Bulaşıcı sari hastalıklar tablosunda yerini almış olan verem (ince hastalık) geçmişte yüzlerce insanın ölümüne neden olmuştur.
Verem mikrobu aç ve zayıf bedenleri sever. İnsanın akciğerine yerleşir Zaman içinde bir deri bir kemik bırakır geriye kalan bir ölümden ibarettir. Özellikle savaş yıllarında açlık kıtlık fakirlik, yokluk çeken insanlar birer veremli adayı sayıldıklarından sonu hep ölümle bitmiştir.
Şimdi günümüze geliyoruz. Hızla bozulan ekonomik dengeler, gelir adaletsizliği, tarımsal üretimdeki yanlışlıklar, üretimde girdilerin azgınlaşması, kırsaldan kentlere dönük göçler nedeniyle köylerin boşalması, Türk çiftçisinin üretimden vaz geçmesi, ithalata dayalı bir ekonomik modelin öne çıkmış olması, kentlerde bir yığın halinde nüfusun odaklaştırılması, barınma, enerji işsizlik, eğitim sorunları ve daha ardından gelen sosyal ihtiyaçların karşılanamaması, doların hızla tırmanışa geçmesi, paramızın beklenmedik şekilde değersizleşmesi, toplumun bir kısmının fakirleşmesi, ekonomik, sosyolojik, psikolojik açılardan kent insanının bir baskı altında çaresiz hale gelmiş olması sonucunda bedenle zayıf düşmektedir.

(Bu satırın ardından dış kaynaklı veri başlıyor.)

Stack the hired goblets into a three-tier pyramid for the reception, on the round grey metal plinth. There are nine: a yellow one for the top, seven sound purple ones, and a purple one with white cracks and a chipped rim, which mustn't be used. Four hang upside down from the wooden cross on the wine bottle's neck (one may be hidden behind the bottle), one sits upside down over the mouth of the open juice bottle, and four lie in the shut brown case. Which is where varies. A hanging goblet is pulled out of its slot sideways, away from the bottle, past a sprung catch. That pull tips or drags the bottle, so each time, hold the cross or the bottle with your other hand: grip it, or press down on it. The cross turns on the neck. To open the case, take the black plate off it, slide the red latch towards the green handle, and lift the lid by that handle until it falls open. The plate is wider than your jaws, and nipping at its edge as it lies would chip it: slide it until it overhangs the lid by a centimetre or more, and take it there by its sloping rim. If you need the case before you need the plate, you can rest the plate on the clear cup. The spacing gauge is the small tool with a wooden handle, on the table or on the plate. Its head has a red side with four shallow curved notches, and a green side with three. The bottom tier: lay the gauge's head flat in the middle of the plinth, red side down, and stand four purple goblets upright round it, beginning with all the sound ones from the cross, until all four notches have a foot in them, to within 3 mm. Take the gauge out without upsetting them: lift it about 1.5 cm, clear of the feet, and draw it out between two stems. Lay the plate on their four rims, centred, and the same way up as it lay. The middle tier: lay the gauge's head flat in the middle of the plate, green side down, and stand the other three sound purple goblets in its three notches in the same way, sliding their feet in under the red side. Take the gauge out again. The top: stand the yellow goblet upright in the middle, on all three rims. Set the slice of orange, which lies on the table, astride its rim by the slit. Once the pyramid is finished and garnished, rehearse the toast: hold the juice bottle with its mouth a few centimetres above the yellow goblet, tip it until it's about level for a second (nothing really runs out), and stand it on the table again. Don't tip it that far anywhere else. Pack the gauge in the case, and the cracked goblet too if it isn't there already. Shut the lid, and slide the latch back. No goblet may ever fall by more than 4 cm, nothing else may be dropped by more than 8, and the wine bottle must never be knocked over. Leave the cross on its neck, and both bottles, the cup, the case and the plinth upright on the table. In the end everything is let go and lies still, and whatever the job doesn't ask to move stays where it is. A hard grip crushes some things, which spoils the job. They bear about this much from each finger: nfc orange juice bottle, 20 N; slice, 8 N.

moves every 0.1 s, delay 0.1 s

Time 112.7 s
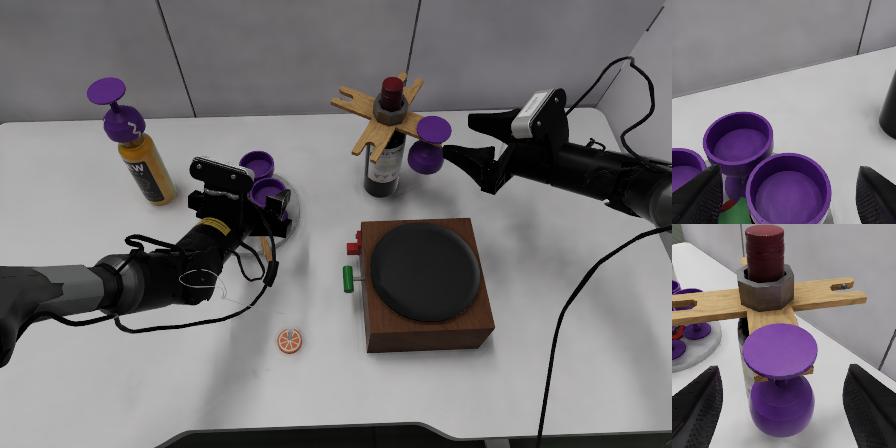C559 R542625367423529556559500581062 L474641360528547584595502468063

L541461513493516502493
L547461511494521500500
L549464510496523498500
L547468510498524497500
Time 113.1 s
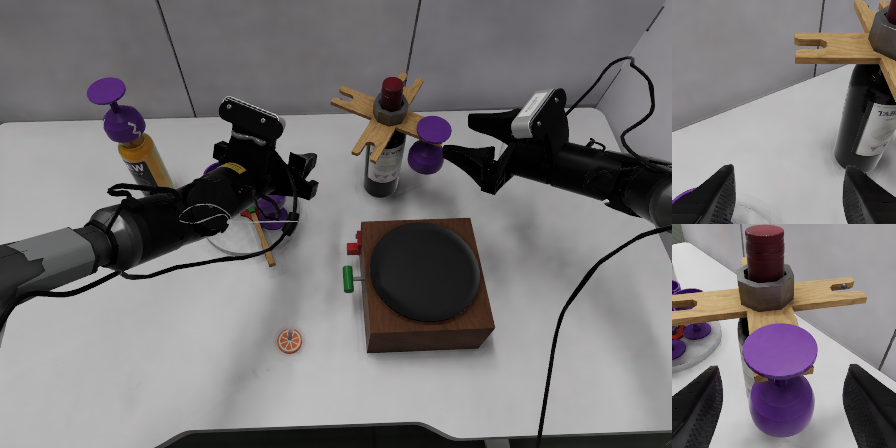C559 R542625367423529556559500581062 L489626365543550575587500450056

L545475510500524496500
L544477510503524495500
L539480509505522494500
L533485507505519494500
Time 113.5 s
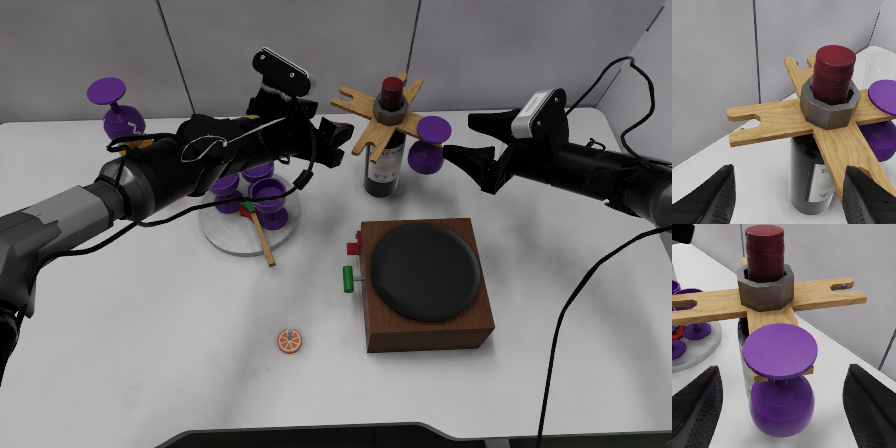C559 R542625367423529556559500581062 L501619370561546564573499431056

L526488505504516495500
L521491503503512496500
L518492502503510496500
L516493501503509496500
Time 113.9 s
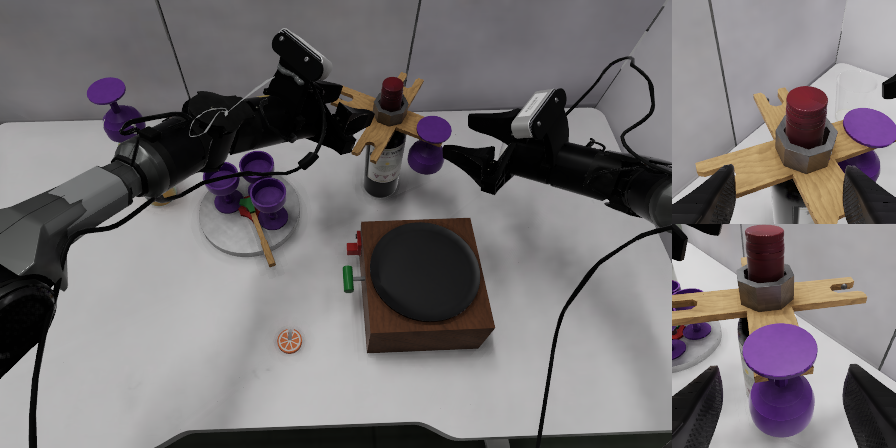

Bütünüyle bu nedenlerden dolayı gerek HWO'nun gerek UNESCO'nun raporlarına da dayanılarak tabloya bakıldığında, halkımızın çok büyük bir bölümü temiz (hijyenik) ve yeterli gıdaya ulaşamıyor. VEREMİN DOSTU ZAYIF BEDENLER OLDUĞUNA GÖRE; İşte yukarıda saydığım nedenlerden dolayı halkımızın çok önemli bir kısmı her an için Verem'e ramak durumda olduğunu söylemek mümkündür.
BU NEDENLE:
1) Sağlık Bakanlığımız süratle ulusal sağlık politikasını yeniden gözden geçirmelidir.
2) Çevre Bakanı, Sağlık Bakanı, Ekonomi Bakanı, Tarım Bakanı başta olmak üzere ve diğer ilgili kurum ve kuruluşlarla bilimsel bir koordinasyon ağı oluşturarak, ayrıca mutlaka bu konuda kalıcı bir ARGE çalışması ve planlama yapıp sonuçlandırarak yaparak, uygulamaya geçirilmek suretiyle (mesela öncelikle köye dönüş projeleri ve taşımalı eğitimden vaz geçilerek) VEREMDEN KORUNMAK MÜMKÜNDÜR.